Holding the ball with your fingers, plunge it into the water and, holding it in a ballish shape, swish it around.

"It kind of looks like an accident," Deis says. "How can this be what I want to do?"

Just keep doing it.

Squeeze it as you swish it around. What you're doing is simultaneously agitating and compressing the ball.

As the water opens up the fiber ("like a pine cone," Deis says), your swishing and squeezing force the fibers to bond.

When the ball feels tight, wrap more dry wool around it, then swish it around more. Continue this process of felting until the ball is solid, then add another layer of colored dry wool.

"Make sure the layers are thick enough that you can see them when you cut it," Deis says.

As you add layers, "the outside layer feels really loose like it's going to fall off," Deis says. Persist in squeezing.

Patience, please

You can use both hands, one hand, switch hands. It sounds like a thing a kid would love to do -- splashing in water and squeezing a doughy thing. But it takes a patient child to see it through to the end. It takes an hour or more to make a 4-inch ball.

"Your mind can wander," Deis says. "I'm trying the mindfulness thing: actually literally thinking about the feeling of the wool, etc."

Yeah.

Deis scrubs the ball against her hand, to agitate it more.

Deis' elemental ornamental nature emerges and she felts a small orange circle. She puts it on the soapy ball, but it slides off.

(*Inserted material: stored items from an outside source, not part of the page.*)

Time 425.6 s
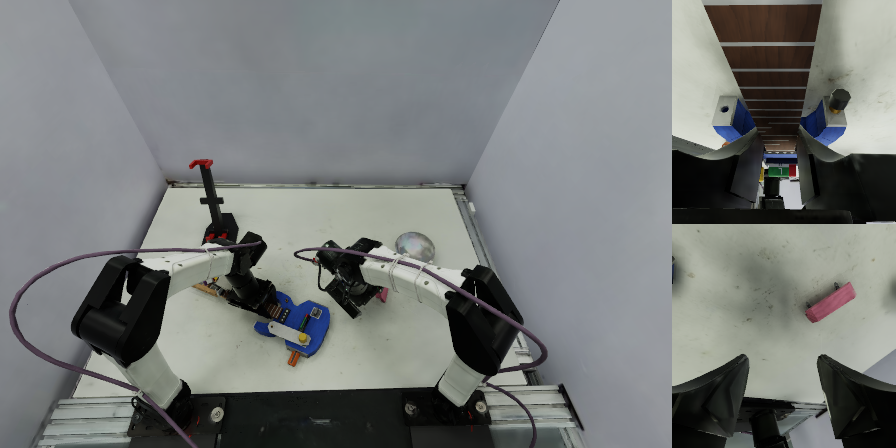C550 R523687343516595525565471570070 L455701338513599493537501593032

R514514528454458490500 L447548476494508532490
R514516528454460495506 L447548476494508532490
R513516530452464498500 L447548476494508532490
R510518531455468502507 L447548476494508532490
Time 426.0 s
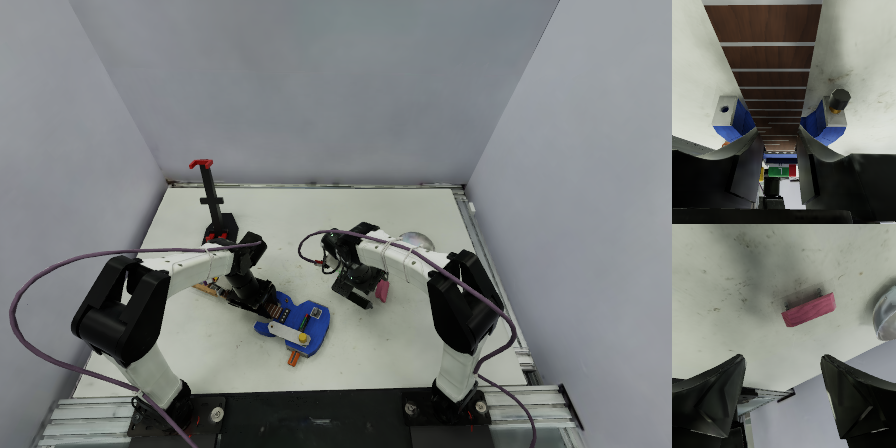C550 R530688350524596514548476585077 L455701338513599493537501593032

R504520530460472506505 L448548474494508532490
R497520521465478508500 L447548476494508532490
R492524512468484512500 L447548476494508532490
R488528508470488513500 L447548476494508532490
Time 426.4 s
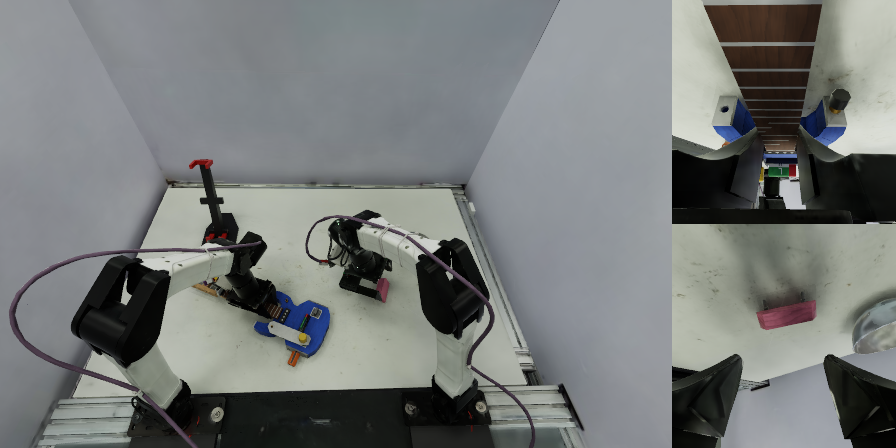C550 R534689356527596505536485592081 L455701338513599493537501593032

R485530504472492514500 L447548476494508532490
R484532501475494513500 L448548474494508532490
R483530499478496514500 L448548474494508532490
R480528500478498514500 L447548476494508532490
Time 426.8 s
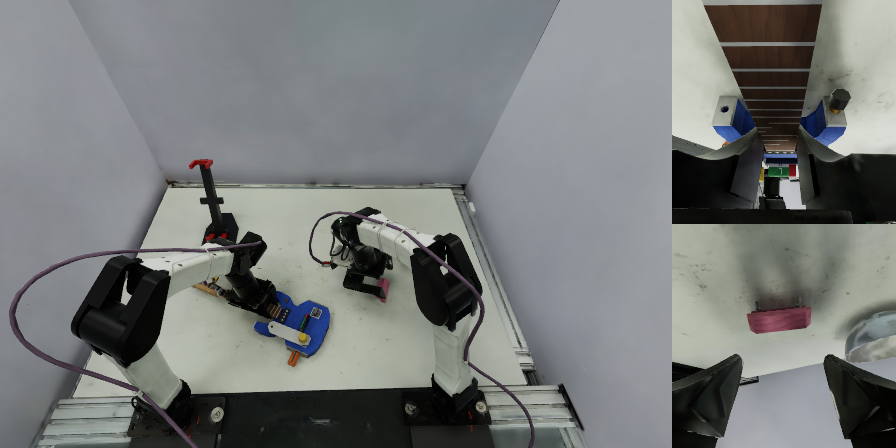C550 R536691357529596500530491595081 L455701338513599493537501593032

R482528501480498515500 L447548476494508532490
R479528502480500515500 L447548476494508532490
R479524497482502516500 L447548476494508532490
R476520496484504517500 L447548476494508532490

She secures it with a strap of blue fiber and felts more.

"Precision is not an option with wet felting," she notes.

After rassling with the slipped disk a bit, Deis rinses the ball in cool running water and decides that the stringy blue fleece and the decorative disk just aren't making friends.

"The dot doesn't want to stick," she says. "Sometimes dyes change the fiber surfaces or maybe the wool came from sheep with longer, thicker fibers.

"It's an art, not a science," she says, swathing the whole ball in a layer of green and rolling it a bit, "like rolling a meatball."